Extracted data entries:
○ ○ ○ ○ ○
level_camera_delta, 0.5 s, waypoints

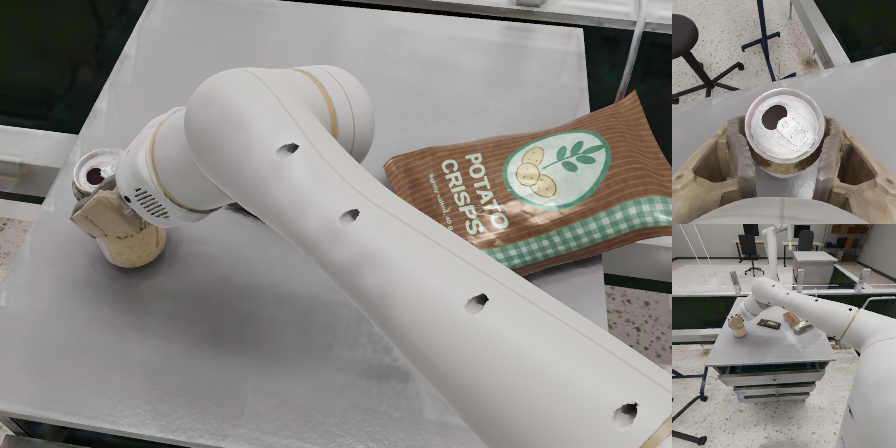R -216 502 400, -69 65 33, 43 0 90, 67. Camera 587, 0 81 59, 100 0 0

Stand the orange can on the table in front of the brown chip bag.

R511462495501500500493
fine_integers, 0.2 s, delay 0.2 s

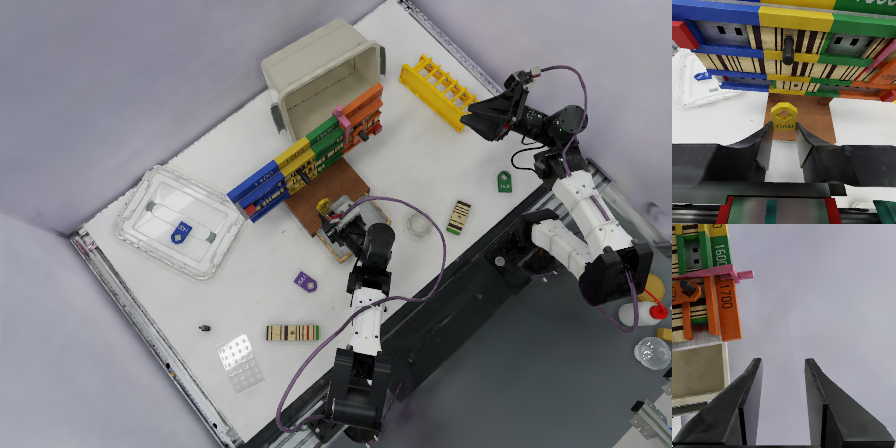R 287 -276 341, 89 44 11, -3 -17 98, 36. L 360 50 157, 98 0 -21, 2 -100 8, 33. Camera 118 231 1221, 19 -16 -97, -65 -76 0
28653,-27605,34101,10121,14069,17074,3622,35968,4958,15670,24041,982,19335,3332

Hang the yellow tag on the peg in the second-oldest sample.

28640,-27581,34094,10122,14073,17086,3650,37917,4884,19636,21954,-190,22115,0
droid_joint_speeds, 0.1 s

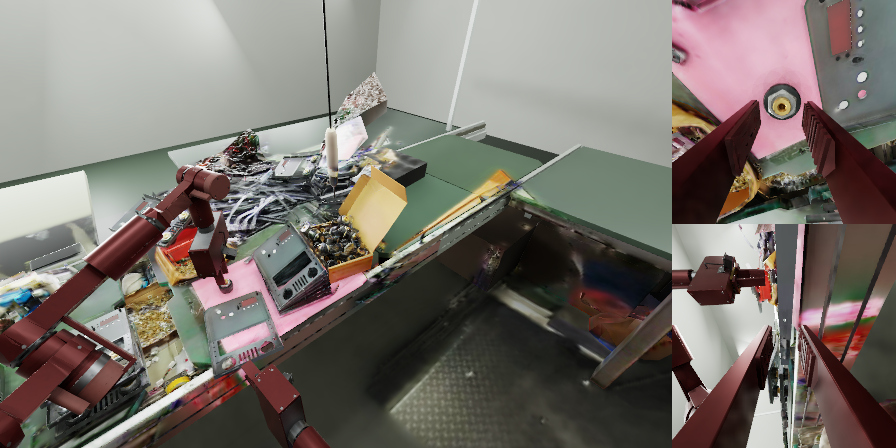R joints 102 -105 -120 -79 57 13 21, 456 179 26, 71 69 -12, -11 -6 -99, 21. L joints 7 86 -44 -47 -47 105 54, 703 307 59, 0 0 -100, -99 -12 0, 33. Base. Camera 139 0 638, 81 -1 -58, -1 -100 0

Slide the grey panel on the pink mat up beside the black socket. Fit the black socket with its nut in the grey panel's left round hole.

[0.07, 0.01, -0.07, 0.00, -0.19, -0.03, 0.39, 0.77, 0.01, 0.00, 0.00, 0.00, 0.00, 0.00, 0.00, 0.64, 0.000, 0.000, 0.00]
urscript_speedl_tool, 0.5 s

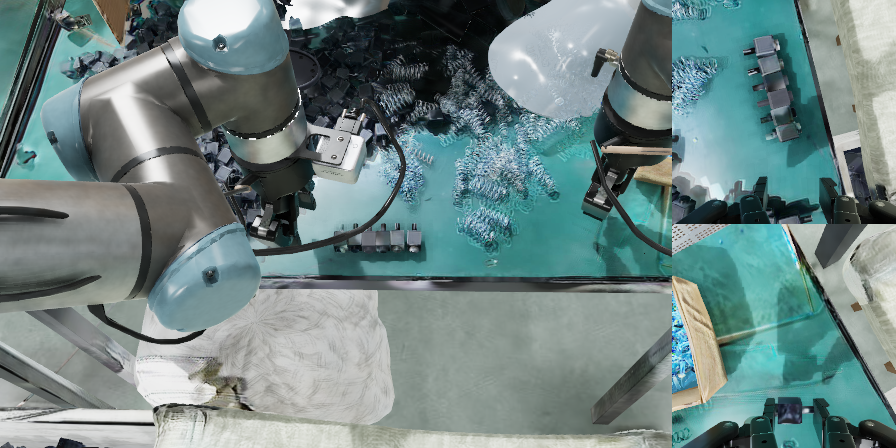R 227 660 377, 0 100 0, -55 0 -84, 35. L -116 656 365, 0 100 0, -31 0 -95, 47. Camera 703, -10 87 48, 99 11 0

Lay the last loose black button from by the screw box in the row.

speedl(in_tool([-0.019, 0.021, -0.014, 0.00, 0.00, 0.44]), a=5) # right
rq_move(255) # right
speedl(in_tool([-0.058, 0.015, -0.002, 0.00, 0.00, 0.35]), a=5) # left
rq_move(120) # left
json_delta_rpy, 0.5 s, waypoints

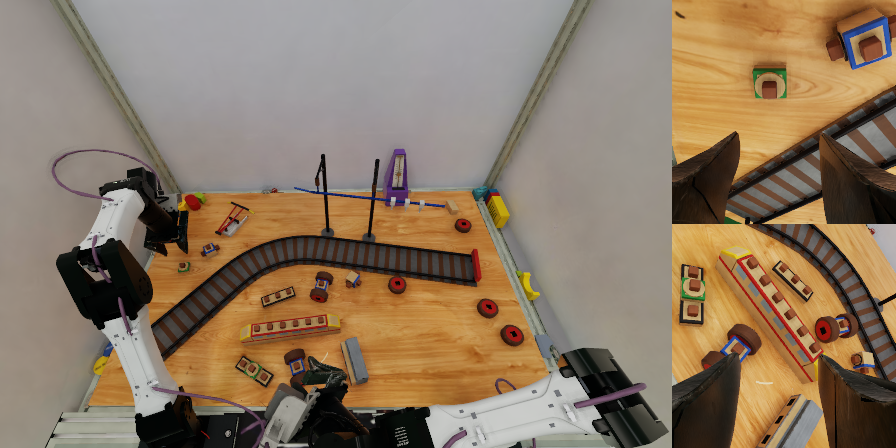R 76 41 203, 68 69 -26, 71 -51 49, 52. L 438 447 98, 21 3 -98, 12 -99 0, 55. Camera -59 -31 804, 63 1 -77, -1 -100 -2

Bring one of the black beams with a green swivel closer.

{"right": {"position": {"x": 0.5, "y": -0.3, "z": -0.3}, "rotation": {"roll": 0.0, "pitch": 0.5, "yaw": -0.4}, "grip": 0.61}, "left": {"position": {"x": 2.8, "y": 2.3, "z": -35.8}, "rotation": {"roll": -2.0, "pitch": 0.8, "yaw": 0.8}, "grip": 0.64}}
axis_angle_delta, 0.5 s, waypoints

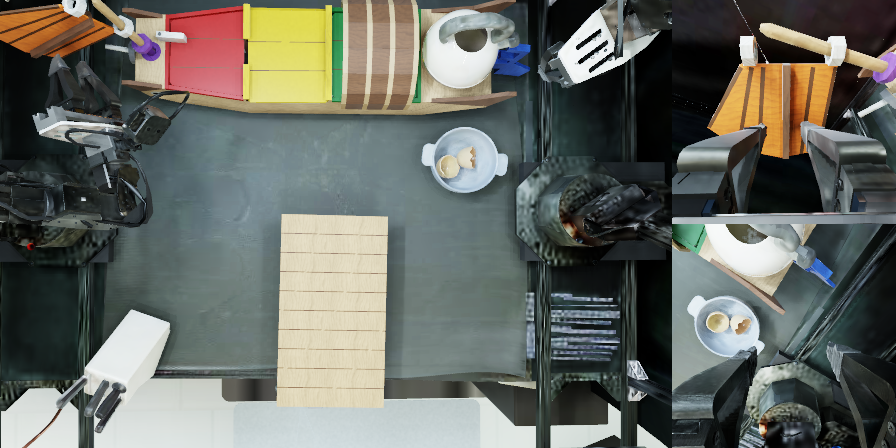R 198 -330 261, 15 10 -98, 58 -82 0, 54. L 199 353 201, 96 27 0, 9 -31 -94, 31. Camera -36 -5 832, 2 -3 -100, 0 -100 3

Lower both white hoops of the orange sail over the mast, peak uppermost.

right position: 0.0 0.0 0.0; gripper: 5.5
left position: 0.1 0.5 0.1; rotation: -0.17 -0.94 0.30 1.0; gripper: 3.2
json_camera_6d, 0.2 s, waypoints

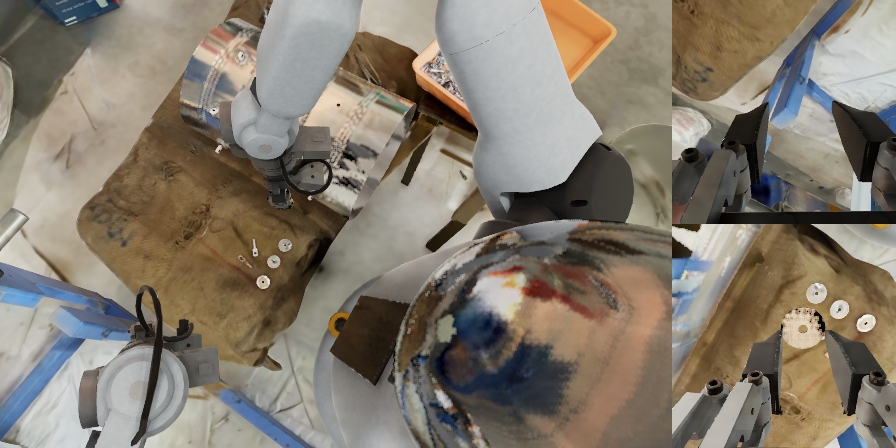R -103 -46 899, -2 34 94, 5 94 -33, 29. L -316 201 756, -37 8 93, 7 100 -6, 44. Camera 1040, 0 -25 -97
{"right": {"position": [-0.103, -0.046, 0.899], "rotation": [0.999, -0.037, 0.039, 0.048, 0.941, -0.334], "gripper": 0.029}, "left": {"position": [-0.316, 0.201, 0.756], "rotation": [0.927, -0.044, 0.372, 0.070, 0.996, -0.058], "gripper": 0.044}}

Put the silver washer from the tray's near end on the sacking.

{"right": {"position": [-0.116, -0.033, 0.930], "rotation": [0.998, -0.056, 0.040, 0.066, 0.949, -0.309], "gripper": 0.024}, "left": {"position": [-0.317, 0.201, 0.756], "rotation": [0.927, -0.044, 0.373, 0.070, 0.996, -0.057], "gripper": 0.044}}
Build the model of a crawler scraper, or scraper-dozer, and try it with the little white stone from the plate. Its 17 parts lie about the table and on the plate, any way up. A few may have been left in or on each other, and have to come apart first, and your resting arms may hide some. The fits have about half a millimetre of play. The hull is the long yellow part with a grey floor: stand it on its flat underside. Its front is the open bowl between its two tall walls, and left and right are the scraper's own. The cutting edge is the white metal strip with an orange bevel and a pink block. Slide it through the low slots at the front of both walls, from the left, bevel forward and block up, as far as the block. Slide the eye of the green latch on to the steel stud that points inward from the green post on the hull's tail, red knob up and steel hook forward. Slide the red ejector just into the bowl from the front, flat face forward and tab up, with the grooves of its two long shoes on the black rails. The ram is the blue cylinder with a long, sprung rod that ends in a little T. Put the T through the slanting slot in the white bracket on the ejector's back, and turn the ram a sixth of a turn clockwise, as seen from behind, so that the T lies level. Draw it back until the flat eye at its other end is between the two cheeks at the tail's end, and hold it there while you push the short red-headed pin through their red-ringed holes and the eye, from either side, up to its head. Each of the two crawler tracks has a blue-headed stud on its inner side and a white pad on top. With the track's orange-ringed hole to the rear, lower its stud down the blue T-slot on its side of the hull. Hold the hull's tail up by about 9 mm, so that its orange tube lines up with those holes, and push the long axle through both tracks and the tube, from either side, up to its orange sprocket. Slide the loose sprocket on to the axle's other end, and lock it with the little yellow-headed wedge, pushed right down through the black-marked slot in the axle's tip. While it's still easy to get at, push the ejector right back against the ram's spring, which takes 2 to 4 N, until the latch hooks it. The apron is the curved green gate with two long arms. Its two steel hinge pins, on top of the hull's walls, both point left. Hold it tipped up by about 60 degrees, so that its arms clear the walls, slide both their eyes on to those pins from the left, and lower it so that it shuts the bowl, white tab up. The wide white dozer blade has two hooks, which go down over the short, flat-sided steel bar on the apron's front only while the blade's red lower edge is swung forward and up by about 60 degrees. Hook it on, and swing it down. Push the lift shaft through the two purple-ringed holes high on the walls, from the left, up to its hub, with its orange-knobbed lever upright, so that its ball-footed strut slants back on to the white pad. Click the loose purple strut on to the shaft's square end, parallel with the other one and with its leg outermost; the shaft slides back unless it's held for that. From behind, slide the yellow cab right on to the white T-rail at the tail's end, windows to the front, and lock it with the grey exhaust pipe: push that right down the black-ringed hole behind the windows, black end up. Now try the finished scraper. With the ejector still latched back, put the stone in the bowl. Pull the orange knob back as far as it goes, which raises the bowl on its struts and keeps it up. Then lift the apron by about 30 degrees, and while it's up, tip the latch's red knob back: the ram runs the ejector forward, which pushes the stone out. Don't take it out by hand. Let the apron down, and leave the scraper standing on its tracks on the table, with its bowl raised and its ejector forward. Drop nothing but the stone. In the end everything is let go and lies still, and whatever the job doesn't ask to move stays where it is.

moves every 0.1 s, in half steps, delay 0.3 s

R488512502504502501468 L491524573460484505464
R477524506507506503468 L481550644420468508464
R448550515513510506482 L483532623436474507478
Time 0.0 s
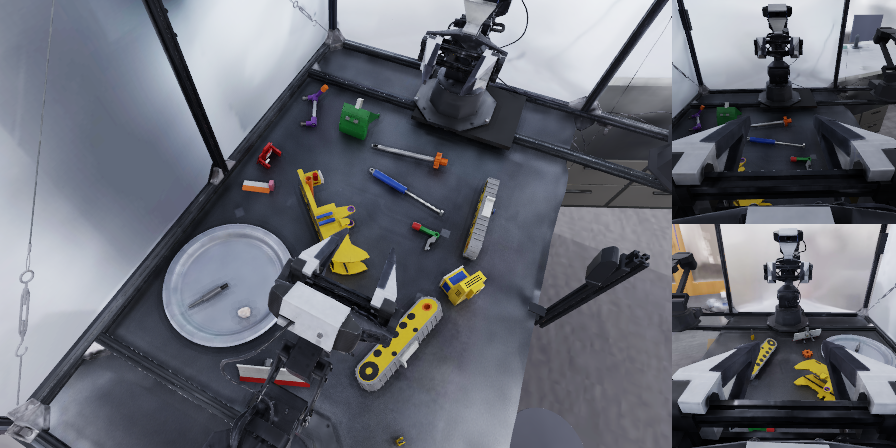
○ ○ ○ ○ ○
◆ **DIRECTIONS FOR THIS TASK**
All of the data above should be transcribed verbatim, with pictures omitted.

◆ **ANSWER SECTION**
level_camera_delta, 0.5 s, waypoints

R -216 502 400, -69 65 33, 43 0 90, 67. Camera 587, 0 81 59, 100 0 0

Stand the orange can on the table in front of the brown chip bag.

R511462495501500500493
fine_integers, 0.2 s, delay 0.2 s

R 287 -276 341, 89 44 11, -3 -17 98, 36. L 360 50 157, 98 0 -21, 2 -100 8, 33. Camera 118 231 1221, 19 -16 -97, -65 -76 0
28653,-27605,34101,10121,14069,17074,3622,35968,4958,15670,24041,982,19335,3332

Hang the yellow tag on the peg in the second-oldest sample.

28640,-27581,34094,10122,14073,17086,3650,37917,4884,19636,21954,-190,22115,0
droid_joint_speeds, 0.1 s

R joints 102 -105 -120 -79 57 13 21, 456 179 26, 71 69 -12, -11 -6 -99, 21. L joints 7 86 -44 -47 -47 105 54, 703 307 59, 0 0 -100, -99 -12 0, 33. Base. Camera 139 0 638, 81 -1 -58, -1 -100 0

Slide the grey panel on the pink mat up beside the black socket. Fit the black socket with its nut in the grey panel's left round hole.

[0.07, 0.01, -0.07, 0.00, -0.19, -0.03, 0.39, 0.77, 0.01, 0.00, 0.00, 0.00, 0.00, 0.00, 0.00, 0.64, 0.000, 0.000, 0.00]
urscript_speedl_tool, 0.5 s

R 227 660 377, 0 100 0, -55 0 -84, 35. L -116 656 365, 0 100 0, -31 0 -95, 47. Camera 703, -10 87 48, 99 11 0

Lay the last loose black button from by the screw box in the row.

speedl(in_tool([-0.019, 0.021, -0.014, 0.00, 0.00, 0.44]), a=5) # right
rq_move(255) # right
speedl(in_tool([-0.058, 0.015, -0.002, 0.00, 0.00, 0.35]), a=5) # left
rq_move(120) # left
json_delta_rpy, 0.5 s, waypoints

R 76 41 203, 68 69 -26, 71 -51 49, 52. L 438 447 98, 21 3 -98, 12 -99 0, 55. Camera -59 -31 804, 63 1 -77, -1 -100 -2

Bring one of the black beams with a green swivel closer.

{"right": {"position": {"x": 0.5, "y": -0.3, "z": -0.3}, "rotation": {"roll": 0.0, "pitch": 0.5, "yaw": -0.4}, "grip": 0.61}, "left": {"position": {"x": 2.8, "y": 2.3, "z": -35.8}, "rotation": {"roll": -2.0, "pitch": 0.8, "yaw": 0.8}, "grip": 0.64}}
axis_angle_delta, 0.5 s, waypoints

R 198 -330 261, 15 10 -98, 58 -82 0, 54. L 199 353 201, 96 27 0, 9 -31 -94, 31. Camera -36 -5 832, 2 -3 -100, 0 -100 3

Lower both white hoops of the orange sail over the mast, peak uppermost.

right position: 0.0 0.0 0.0; gripper: 5.5
left position: 0.1 0.5 0.1; rotation: -0.17 -0.94 0.30 1.0; gripper: 3.2
json_camera_6d, 0.2 s, waypoints

R -103 -46 899, -2 34 94, 5 94 -33, 29. L -316 201 756, -37 8 93, 7 100 -6, 44. Camera 1040, 0 -25 -97
{"right": {"position": [-0.103, -0.046, 0.899], "rotation": [0.999, -0.037, 0.039, 0.048, 0.941, -0.334], "gripper": 0.029}, "left": {"position": [-0.316, 0.201, 0.756], "rotation": [0.927, -0.044, 0.372, 0.070, 0.996, -0.058], "gripper": 0.044}}

Put the silver washer from the tray's near end on the sacking.

{"right": {"position": [-0.116, -0.033, 0.930], "rotation": [0.998, -0.056, 0.040, 0.066, 0.949, -0.309], "gripper": 0.024}, "left": {"position": [-0.317, 0.201, 0.756], "rotation": [0.927, -0.044, 0.373, 0.070, 0.996, -0.057], "gripper": 0.044}}
Build the model of a crawler scraper, or scraper-dozer, and try it with the little white stone from the plate. Its 17 parts lie about the table and on the plate, any way up. A few may have been left in or on each other, and have to come apart first, and your resting arms may hide some. The fits have about half a millimetre of play. The hull is the long yellow part with a grey floor: stand it on its flat underside. Its front is the open bowl between its two tall walls, and left and right are the scraper's own. The cutting edge is the white metal strip with an orange bevel and a pink block. Slide it through the low slots at the front of both walls, from the left, bevel forward and block up, as far as the block. Slide the eye of the green latch on to the steel stud that points inward from the green post on the hull's tail, red knob up and steel hook forward. Slide the red ejector just into the bowl from the front, flat face forward and tab up, with the grooves of its two long shoes on the black rails. The ram is the blue cylinder with a long, sprung rod that ends in a little T. Put the T through the slanting slot in the white bracket on the ejector's back, and turn the ram a sixth of a turn clockwise, as seen from behind, so that the T lies level. Draw it back until the flat eye at its other end is between the two cheeks at the tail's end, and hold it there while you push the short red-headed pin through their red-ringed holes and the eye, from either side, up to its head. Each of the two crawler tracks has a blue-headed stud on its inner side and a white pad on top. With the track's orange-ringed hole to the rear, lower its stud down the blue T-slot on its side of the hull. Hold the hull's tail up by about 9 mm, so that its orange tube lines up with those holes, and push the long axle through both tracks and the tube, from either side, up to its orange sprocket. Slide the loose sprocket on to the axle's other end, and lock it with the little yellow-headed wedge, pushed right down through the black-marked slot in the axle's tip. While it's still easy to get at, push the ejector right back against the ram's spring, which takes 2 to 4 N, until the latch hooks it. The apron is the curved green gate with two long arms. Its two steel hinge pins, on top of the hull's walls, both point left. Hold it tipped up by about 60 degrees, so that its arms clear the walls, slide both their eyes on to those pins from the left, and lower it so that it shuts the bowl, white tab up. The wide white dozer blade has two hooks, which go down over the short, flat-sided steel bar on the apron's front only while the blade's red lower edge is swung forward and up by about 60 degrees. Hook it on, and swing it down. Push the lift shaft through the two purple-ringed holes high on the walls, from the left, up to its hub, with its orange-knobbed lever upright, so that its ball-footed strut slants back on to the white pad. Click the loose purple strut on to the shaft's square end, parallel with the other one and with its leg outermost; the shaft slides back unless it's held for that. From behind, slide the yellow cab right on to the white T-rail at the tail's end, windows to the front, and lock it with the grey exhaust pipe: push that right down the black-ringed hole behind the windows, black end up. Now try the finished scraper. With the ejector still latched back, put the stone in the bowl. Pull the orange knob back as far as it goes, which raises the bowl on its struts and keeps it up. Then lift the apron by about 30 degrees, and while it's up, tip the latch's red knob back: the ram runs the ejector forward, which pushes the stone out. Don't take it out by hand. Let the apron down, and leave the scraper standing on its tracks on the table, with its bowl raised and its ejector forward. Drop nothing but the stone. In the end everything is let go and lies still, and whatever the job doesn't ask to move stays where it is.

moves every 0.1 s, in half steps, delay 0.3 s

R488512502504502501468 L491524573460484505464
R477524506507506503468 L481550644420468508464
R448550515513510506482 L483532623436474507478
Time 0.0 s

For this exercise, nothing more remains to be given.